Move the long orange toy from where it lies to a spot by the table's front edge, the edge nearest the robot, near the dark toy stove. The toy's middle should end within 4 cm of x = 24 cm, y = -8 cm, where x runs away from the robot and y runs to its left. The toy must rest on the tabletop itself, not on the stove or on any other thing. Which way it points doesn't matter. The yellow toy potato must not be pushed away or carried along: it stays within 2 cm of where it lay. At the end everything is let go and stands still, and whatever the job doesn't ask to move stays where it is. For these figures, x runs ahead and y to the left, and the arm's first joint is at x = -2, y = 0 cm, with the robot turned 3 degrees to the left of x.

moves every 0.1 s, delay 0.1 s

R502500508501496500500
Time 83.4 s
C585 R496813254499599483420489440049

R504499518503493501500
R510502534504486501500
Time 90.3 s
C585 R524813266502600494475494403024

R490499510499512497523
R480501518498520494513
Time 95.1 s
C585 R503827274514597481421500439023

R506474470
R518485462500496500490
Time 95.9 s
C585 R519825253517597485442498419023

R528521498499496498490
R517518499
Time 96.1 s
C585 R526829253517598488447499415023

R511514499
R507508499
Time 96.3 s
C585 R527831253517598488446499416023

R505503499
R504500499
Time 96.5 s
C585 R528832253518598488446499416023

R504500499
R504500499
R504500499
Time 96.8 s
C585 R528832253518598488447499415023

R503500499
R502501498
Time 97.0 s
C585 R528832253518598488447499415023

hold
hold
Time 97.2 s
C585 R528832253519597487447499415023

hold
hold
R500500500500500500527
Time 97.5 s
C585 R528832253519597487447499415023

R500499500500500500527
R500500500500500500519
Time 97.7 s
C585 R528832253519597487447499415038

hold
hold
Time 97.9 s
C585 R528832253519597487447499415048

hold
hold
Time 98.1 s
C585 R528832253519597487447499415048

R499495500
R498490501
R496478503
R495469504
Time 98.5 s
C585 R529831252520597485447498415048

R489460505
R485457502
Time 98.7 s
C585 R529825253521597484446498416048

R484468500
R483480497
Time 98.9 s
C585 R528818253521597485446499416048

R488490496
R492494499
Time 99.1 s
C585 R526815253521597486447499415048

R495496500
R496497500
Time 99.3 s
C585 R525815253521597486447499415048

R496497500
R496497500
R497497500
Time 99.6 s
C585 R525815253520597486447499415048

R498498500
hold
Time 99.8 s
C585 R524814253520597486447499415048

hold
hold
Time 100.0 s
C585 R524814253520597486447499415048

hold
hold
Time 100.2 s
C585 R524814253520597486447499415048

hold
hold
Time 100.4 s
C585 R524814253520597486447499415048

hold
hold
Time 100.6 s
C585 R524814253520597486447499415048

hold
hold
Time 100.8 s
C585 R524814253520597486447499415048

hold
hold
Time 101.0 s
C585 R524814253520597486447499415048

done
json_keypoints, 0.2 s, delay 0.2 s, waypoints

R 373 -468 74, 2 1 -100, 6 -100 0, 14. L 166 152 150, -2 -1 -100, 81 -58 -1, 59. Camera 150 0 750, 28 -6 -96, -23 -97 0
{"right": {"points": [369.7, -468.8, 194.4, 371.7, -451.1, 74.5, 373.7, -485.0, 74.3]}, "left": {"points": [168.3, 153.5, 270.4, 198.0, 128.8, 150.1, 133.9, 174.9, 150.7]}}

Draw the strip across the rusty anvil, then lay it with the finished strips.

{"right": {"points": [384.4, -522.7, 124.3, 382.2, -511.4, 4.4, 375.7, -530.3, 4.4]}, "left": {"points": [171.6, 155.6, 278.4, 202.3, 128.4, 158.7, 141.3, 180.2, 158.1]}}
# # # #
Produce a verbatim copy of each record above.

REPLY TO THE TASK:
Move the long orange toy from where it lies to a spot by the table's front edge, the edge nearest the robot, near the dark toy stove. The toy's middle should end within 4 cm of x = 24 cm, y = -8 cm, where x runs away from the robot and y runs to its left. The toy must rest on the tabletop itself, not on the stove or on any other thing. Which way it points doesn't matter. The yellow toy potato must not be pushed away or carried along: it stays within 2 cm of where it lay. At the end everything is let go and stands still, and whatever the job doesn't ask to move stays where it is. For these figures, x runs ahead and y to the left, and the arm's first joint is at x = -2, y = 0 cm, with the robot turned 3 degrees to the left of x.

moves every 0.1 s, delay 0.1 s

R502500508501496500500
Time 83.4 s
C585 R496813254499599483420489440049

R504499518503493501500
R510502534504486501500
Time 90.3 s
C585 R524813266502600494475494403024

R490499510499512497523
R480501518498520494513
Time 95.1 s
C585 R503827274514597481421500439023

R506474470
R518485462500496500490
Time 95.9 s
C585 R519825253517597485442498419023

R528521498499496498490
R517518499
Time 96.1 s
C585 R526829253517598488447499415023

R511514499
R507508499
Time 96.3 s
C585 R527831253517598488446499416023

R505503499
R504500499
Time 96.5 s
C585 R528832253518598488446499416023

R504500499
R504500499
R504500499
Time 96.8 s
C585 R528832253518598488447499415023

R503500499
R502501498
Time 97.0 s
C585 R528832253518598488447499415023

hold
hold
Time 97.2 s
C585 R528832253519597487447499415023

hold
hold
R500500500500500500527
Time 97.5 s
C585 R528832253519597487447499415023

R500499500500500500527
R500500500500500500519
Time 97.7 s
C585 R528832253519597487447499415038

hold
hold
Time 97.9 s
C585 R528832253519597487447499415048

hold
hold
Time 98.1 s
C585 R528832253519597487447499415048

R499495500
R498490501
R496478503
R495469504
Time 98.5 s
C585 R529831252520597485447498415048

R489460505
R485457502
Time 98.7 s
C585 R529825253521597484446498416048

R484468500
R483480497
Time 98.9 s
C585 R528818253521597485446499416048

R488490496
R492494499
Time 99.1 s
C585 R526815253521597486447499415048

R495496500
R496497500
Time 99.3 s
C585 R525815253521597486447499415048

R496497500
R496497500
R497497500
Time 99.6 s
C585 R525815253520597486447499415048

R498498500
hold
Time 99.8 s
C585 R524814253520597486447499415048

hold
hold
Time 100.0 s
C585 R524814253520597486447499415048

hold
hold
Time 100.2 s
C585 R524814253520597486447499415048

hold
hold
Time 100.4 s
C585 R524814253520597486447499415048

hold
hold
Time 100.6 s
C585 R524814253520597486447499415048

hold
hold
Time 100.8 s
C585 R524814253520597486447499415048

hold
hold
Time 101.0 s
C585 R524814253520597486447499415048

done
json_keypoints, 0.2 s, delay 0.2 s, waypoints

R 373 -468 74, 2 1 -100, 6 -100 0, 14. L 166 152 150, -2 -1 -100, 81 -58 -1, 59. Camera 150 0 750, 28 -6 -96, -23 -97 0
{"right": {"points": [369.7, -468.8, 194.4, 371.7, -451.1, 74.5, 373.7, -485.0, 74.3]}, "left": {"points": [168.3, 153.5, 270.4, 198.0, 128.8, 150.1, 133.9, 174.9, 150.7]}}

Draw the strip across the rusty anvil, then lay it with the finished strips.

{"right": {"points": [384.4, -522.7, 124.3, 382.2, -511.4, 4.4, 375.7, -530.3, 4.4]}, "left": {"points": [171.6, 155.6, 278.4, 202.3, 128.4, 158.7, 141.3, 180.2, 158.1]}}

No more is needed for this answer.